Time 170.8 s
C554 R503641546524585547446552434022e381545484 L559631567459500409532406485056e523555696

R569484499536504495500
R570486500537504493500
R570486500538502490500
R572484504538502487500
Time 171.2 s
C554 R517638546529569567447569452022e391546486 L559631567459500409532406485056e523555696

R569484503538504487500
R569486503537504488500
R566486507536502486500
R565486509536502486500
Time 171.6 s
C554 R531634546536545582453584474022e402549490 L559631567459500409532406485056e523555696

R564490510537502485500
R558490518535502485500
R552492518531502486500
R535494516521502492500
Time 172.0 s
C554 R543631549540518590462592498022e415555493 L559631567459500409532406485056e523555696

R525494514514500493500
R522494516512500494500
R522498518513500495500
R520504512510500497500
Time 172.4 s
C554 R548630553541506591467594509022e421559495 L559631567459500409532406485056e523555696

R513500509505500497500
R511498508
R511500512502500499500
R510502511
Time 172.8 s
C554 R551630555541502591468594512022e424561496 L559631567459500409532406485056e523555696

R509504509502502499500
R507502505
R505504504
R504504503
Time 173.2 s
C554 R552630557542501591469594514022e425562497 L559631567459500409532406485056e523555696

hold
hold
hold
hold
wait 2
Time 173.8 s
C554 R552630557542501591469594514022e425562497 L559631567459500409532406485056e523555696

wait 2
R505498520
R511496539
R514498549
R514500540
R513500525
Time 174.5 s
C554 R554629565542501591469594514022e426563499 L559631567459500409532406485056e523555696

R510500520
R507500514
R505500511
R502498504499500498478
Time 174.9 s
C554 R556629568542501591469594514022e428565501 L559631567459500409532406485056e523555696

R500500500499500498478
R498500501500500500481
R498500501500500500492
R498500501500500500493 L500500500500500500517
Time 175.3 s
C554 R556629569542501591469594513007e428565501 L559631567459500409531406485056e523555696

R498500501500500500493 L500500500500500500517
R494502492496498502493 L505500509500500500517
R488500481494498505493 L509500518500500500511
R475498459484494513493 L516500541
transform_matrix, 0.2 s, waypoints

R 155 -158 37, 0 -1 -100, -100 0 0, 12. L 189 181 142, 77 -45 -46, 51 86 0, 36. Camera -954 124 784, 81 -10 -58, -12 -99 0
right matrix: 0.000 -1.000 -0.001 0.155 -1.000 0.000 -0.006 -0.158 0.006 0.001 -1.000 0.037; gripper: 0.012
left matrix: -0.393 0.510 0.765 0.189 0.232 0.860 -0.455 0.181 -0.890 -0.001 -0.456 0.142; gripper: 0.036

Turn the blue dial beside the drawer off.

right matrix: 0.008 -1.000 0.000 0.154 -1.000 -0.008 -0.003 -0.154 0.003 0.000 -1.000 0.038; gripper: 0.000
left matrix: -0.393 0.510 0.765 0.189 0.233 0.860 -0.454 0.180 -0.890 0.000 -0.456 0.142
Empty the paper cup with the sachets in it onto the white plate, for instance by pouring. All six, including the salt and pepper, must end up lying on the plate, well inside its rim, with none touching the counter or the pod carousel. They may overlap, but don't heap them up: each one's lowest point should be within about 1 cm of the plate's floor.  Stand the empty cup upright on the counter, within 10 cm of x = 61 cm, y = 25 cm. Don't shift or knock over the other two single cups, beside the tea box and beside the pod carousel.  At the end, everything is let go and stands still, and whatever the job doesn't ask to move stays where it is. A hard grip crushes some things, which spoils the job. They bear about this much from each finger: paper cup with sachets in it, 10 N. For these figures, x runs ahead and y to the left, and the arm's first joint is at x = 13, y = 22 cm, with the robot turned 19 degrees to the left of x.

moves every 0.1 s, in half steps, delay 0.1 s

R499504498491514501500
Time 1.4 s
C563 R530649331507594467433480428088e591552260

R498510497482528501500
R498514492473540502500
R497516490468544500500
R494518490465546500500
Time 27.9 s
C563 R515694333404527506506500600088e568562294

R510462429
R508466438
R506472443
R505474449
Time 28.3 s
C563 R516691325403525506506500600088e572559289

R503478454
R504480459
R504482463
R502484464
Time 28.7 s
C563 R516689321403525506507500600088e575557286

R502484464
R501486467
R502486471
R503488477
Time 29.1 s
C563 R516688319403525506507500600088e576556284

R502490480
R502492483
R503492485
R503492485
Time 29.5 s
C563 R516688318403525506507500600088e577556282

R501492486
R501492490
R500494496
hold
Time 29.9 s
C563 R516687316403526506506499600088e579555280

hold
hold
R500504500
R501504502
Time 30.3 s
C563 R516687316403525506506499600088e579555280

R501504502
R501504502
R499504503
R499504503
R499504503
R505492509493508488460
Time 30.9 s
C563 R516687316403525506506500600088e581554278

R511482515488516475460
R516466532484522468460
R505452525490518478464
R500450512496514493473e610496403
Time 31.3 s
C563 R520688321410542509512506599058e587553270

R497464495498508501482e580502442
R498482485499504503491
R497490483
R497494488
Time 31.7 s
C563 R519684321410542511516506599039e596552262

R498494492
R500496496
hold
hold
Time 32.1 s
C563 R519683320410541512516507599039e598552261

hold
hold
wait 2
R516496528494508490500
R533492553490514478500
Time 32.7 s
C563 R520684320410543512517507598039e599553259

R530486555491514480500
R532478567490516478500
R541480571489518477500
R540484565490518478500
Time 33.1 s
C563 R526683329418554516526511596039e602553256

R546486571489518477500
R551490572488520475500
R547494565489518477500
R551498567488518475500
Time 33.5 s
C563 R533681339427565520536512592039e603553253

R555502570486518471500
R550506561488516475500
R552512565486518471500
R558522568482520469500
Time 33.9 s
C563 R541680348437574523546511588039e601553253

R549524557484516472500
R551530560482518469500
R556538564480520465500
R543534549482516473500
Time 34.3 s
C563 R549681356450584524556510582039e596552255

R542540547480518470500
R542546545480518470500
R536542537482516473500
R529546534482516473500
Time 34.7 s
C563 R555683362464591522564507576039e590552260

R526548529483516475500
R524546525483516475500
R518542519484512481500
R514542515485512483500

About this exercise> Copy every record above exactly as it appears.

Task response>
Time 170.8 s
C554 R503641546524585547446552434022e381545484 L559631567459500409532406485056e523555696

R569484499536504495500
R570486500537504493500
R570486500538502490500
R572484504538502487500
Time 171.2 s
C554 R517638546529569567447569452022e391546486 L559631567459500409532406485056e523555696

R569484503538504487500
R569486503537504488500
R566486507536502486500
R565486509536502486500
Time 171.6 s
C554 R531634546536545582453584474022e402549490 L559631567459500409532406485056e523555696

R564490510537502485500
R558490518535502485500
R552492518531502486500
R535494516521502492500
Time 172.0 s
C554 R543631549540518590462592498022e415555493 L559631567459500409532406485056e523555696

R525494514514500493500
R522494516512500494500
R522498518513500495500
R520504512510500497500
Time 172.4 s
C554 R548630553541506591467594509022e421559495 L559631567459500409532406485056e523555696

R513500509505500497500
R511498508
R511500512502500499500
R510502511
Time 172.8 s
C554 R551630555541502591468594512022e424561496 L559631567459500409532406485056e523555696

R509504509502502499500
R507502505
R505504504
R504504503
Time 173.2 s
C554 R552630557542501591469594514022e425562497 L559631567459500409532406485056e523555696

hold
hold
hold
hold
wait 2
Time 173.8 s
C554 R552630557542501591469594514022e425562497 L559631567459500409532406485056e523555696

wait 2
R505498520
R511496539
R514498549
R514500540
R513500525
Time 174.5 s
C554 R554629565542501591469594514022e426563499 L559631567459500409532406485056e523555696

R510500520
R507500514
R505500511
R502498504499500498478
Time 174.9 s
C554 R556629568542501591469594514022e428565501 L559631567459500409532406485056e523555696

R500500500499500498478
R498500501500500500481
R498500501500500500492
R498500501500500500493 L500500500500500500517
Time 175.3 s
C554 R556629569542501591469594513007e428565501 L559631567459500409531406485056e523555696

R498500501500500500493 L500500500500500500517
R494502492496498502493 L505500509500500500517
R488500481494498505493 L509500518500500500511
R475498459484494513493 L516500541
transform_matrix, 0.2 s, waypoints

R 155 -158 37, 0 -1 -100, -100 0 0, 12. L 189 181 142, 77 -45 -46, 51 86 0, 36. Camera -954 124 784, 81 -10 -58, -12 -99 0
right matrix: 0.000 -1.000 -0.001 0.155 -1.000 0.000 -0.006 -0.158 0.006 0.001 -1.000 0.037; gripper: 0.012
left matrix: -0.393 0.510 0.765 0.189 0.232 0.860 -0.455 0.181 -0.890 -0.001 -0.456 0.142; gripper: 0.036

Turn the blue dial beside the drawer off.

right matrix: 0.008 -1.000 0.000 0.154 -1.000 -0.008 -0.003 -0.154 0.003 0.000 -1.000 0.038; gripper: 0.000
left matrix: -0.393 0.510 0.765 0.189 0.233 0.860 -0.454 0.180 -0.890 0.000 -0.456 0.142
Empty the paper cup with the sachets in it onto the white plate, for instance by pouring. All six, including the salt and pepper, must end up lying on the plate, well inside its rim, with none touching the counter or the pod carousel. They may overlap, but don't heap them up: each one's lowest point should be within about 1 cm of the plate's floor.  Stand the empty cup upright on the counter, within 10 cm of x = 61 cm, y = 25 cm. Don't shift or knock over the other two single cups, beside the tea box and beside the pod carousel.  At the end, everything is let go and stands still, and whatever the job doesn't ask to move stays where it is. A hard grip crushes some things, which spoils the job. They bear about this much from each finger: paper cup with sachets in it, 10 N. For these figures, x runs ahead and y to the left, and the arm's first joint is at x = 13, y = 22 cm, with the robot turned 19 degrees to the left of x.

moves every 0.1 s, in half steps, delay 0.1 s

R499504498491514501500
Time 1.4 s
C563 R530649331507594467433480428088e591552260

R498510497482528501500
R498514492473540502500
R497516490468544500500
R494518490465546500500
Time 27.9 s
C563 R515694333404527506506500600088e568562294

R510462429
R508466438
R506472443
R505474449
Time 28.3 s
C563 R516691325403525506506500600088e572559289

R503478454
R504480459
R504482463
R502484464
Time 28.7 s
C563 R516689321403525506507500600088e575557286

R502484464
R501486467
R502486471
R503488477
Time 29.1 s
C563 R516688319403525506507500600088e576556284

R502490480
R502492483
R503492485
R503492485
Time 29.5 s
C563 R516688318403525506507500600088e577556282

R501492486
R501492490
R500494496
hold
Time 29.9 s
C563 R516687316403526506506499600088e579555280

hold
hold
R500504500
R501504502
Time 30.3 s
C563 R516687316403525506506499600088e579555280

R501504502
R501504502
R499504503
R499504503
R499504503
R505492509493508488460
Time 30.9 s
C563 R516687316403525506506500600088e581554278

R511482515488516475460
R516466532484522468460
R505452525490518478464
R500450512496514493473e610496403
Time 31.3 s
C563 R520688321410542509512506599058e587553270

R497464495498508501482e580502442
R498482485499504503491
R497490483
R497494488
Time 31.7 s
C563 R519684321410542511516506599039e596552262

R498494492
R500496496
hold
hold
Time 32.1 s
C563 R519683320410541512516507599039e598552261

hold
hold
wait 2
R516496528494508490500
R533492553490514478500
Time 32.7 s
C563 R520684320410543512517507598039e599553259

R530486555491514480500
R532478567490516478500
R541480571489518477500
R540484565490518478500
Time 33.1 s
C563 R526683329418554516526511596039e602553256

R546486571489518477500
R551490572488520475500
R547494565489518477500
R551498567488518475500
Time 33.5 s
C563 R533681339427565520536512592039e603553253

R555502570486518471500
R550506561488516475500
R552512565486518471500
R558522568482520469500
Time 33.9 s
C563 R541680348437574523546511588039e601553253

R549524557484516472500
R551530560482518469500
R556538564480520465500
R543534549482516473500
Time 34.3 s
C563 R549681356450584524556510582039e596552255

R542540547480518470500
R542546545480518470500
R536542537482516473500
R529546534482516473500
Time 34.7 s
C563 R555683362464591522564507576039e590552260

R526548529483516475500
R524546525483516475500
R518542519484512481500
R514542515485512483500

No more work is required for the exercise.